Here we go again: Somebody runs a story based on unnamed, third-party sources saying that Apple might ship a version of its iPhone compatible with Verizon Wireless--which in Internet retelling, becomes "iPhone coming to Verizon!"--which then leads to glum disappointment six months later when the iPhone is still available only on AT&T Wireless.

The latest rerun of this cycle began yesterday when the Wall Street Journal published a cautiously phrased piece that left a reasonable amount of wiggle room:

The new iPhone would work on a type of wireless network called CDMA, these people said. CDMA is used by Verizon Wireless, AT&T's main competitor, as well as Sprint Nextel Corp. and a handful of cellular operators in countries including South Korea and Japan. The vast majority of carriers world-wide, including AT&T, use another technology called GSM.

As that description suggests, a CDMA iPhone (the letters stand for "code division multiple access," the standard used by Verizon and Sprint) doesn't have to feature Verizon's logo or even show up in the U.S., thanks to that technology's fairly extensive use in some Asian markets.

And Apple might decide that it could attract far more customers there than in the U.S.

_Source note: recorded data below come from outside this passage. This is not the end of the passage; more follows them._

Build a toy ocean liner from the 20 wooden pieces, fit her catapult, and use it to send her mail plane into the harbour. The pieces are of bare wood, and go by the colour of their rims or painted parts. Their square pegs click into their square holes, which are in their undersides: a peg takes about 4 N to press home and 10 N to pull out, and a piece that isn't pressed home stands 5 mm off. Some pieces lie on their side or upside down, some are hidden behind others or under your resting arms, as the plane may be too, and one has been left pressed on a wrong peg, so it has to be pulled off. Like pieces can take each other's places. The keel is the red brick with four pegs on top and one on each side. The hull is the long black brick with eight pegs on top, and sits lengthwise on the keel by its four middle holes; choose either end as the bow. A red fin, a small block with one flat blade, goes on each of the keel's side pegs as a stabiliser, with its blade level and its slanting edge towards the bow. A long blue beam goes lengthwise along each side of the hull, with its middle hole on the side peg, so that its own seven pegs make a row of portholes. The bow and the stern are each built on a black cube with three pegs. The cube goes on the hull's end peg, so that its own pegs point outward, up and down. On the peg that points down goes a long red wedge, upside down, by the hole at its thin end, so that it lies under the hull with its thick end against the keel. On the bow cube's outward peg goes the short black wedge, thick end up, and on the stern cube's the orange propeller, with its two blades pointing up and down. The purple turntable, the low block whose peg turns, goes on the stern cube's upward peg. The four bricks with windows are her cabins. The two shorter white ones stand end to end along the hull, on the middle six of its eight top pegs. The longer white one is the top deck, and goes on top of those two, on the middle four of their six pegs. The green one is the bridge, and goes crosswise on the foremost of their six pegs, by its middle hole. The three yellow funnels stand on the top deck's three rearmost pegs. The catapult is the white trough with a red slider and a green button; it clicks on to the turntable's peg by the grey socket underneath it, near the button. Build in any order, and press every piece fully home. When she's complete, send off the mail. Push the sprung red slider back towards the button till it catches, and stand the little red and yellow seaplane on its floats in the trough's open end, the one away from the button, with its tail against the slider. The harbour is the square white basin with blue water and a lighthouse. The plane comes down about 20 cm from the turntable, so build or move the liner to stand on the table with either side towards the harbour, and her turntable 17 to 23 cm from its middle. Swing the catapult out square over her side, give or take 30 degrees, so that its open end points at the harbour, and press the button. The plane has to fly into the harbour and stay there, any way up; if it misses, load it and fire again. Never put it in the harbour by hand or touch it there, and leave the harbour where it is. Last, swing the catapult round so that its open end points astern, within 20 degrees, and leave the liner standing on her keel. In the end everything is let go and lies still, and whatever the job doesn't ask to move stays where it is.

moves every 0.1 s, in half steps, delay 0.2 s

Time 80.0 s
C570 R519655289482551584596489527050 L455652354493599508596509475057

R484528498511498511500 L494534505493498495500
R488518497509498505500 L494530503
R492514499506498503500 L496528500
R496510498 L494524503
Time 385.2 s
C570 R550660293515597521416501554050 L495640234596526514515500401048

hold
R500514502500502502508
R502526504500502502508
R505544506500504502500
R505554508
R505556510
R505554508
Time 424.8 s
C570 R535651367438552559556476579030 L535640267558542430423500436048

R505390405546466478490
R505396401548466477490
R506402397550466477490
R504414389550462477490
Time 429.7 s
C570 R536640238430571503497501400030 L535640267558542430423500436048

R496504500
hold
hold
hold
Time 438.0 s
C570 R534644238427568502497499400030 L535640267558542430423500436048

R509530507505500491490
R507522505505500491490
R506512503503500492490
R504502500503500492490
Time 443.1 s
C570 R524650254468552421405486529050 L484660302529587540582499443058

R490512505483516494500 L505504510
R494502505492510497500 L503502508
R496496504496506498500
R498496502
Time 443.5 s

That may explain why AppleInsider cites two analysts as saying a CDMA iPhone will arrive in Asia first, and why reporter Sascha Segan--a alumnus and one of the smarter observers of the mobile-phone business around--suggests that a "CDMA iPhone" might support only a made-in-China CDMA variant called "TD-SCDMA".

(Note that although South Korea is a CDMA market, the iPhone that Apple sells there uses the same GSM standard as its U.S. and European versions.)

Meanwhile, Verizon is already talking up its plans to upgrade its network from CDMA to a newer standard called LTE ("long term evolution") that should be about as widely used internationally as GSM is today. Unless a new iPhone would support both CDMA and LTE, I have a hard time imagining how Verizon--the company that never misses a chance to brag about its network--would sell a flagship device that couldn't connect to its fastest service. But the WSJ story doesn't mention LTE.

( splashes cold water on the idea for a different reason: Verizon still doesn't want to let Apple dictate the design of its phones.)

There's one other reason to doubt this month's version of the Verizon-iPhone rumor. Every other version of it--a 2007 ZDNet column headlined "Verizon iPhone WILL be here within a year or so," a 2008 report, USA Today's April 2009 "Apple and Verizon consider iPhone deal" story, GigaOM's "Verizon to Launch an iPhone Next Year?" report from last November, and all the rumors suggesting that Apple would wrap up its January unveiling of the iPad by announcing a Verizon iPhone--has been wrong.

If you'd let each of those stories delay your upgrading an old Verizon phone in the hopes of replacing it with a CDMA iPhone--well, you'd have an awfully beat-up Palm Treo by now. You'd also be the telecom equivalent of Charlie Brown trying to kick the football.

I understand why people hope to see an iPhone that isn't permanently bolted to AT&T. We'd like to shop for phones the way we do most other electronic gadgets, without worrying about artificial locks and restrictions. You could see the same sort of wishful thinking behind the anticipation for Google's Nexus One phone, which then turned out to be subject to the same carrier-specific limits as other devices running its Android software.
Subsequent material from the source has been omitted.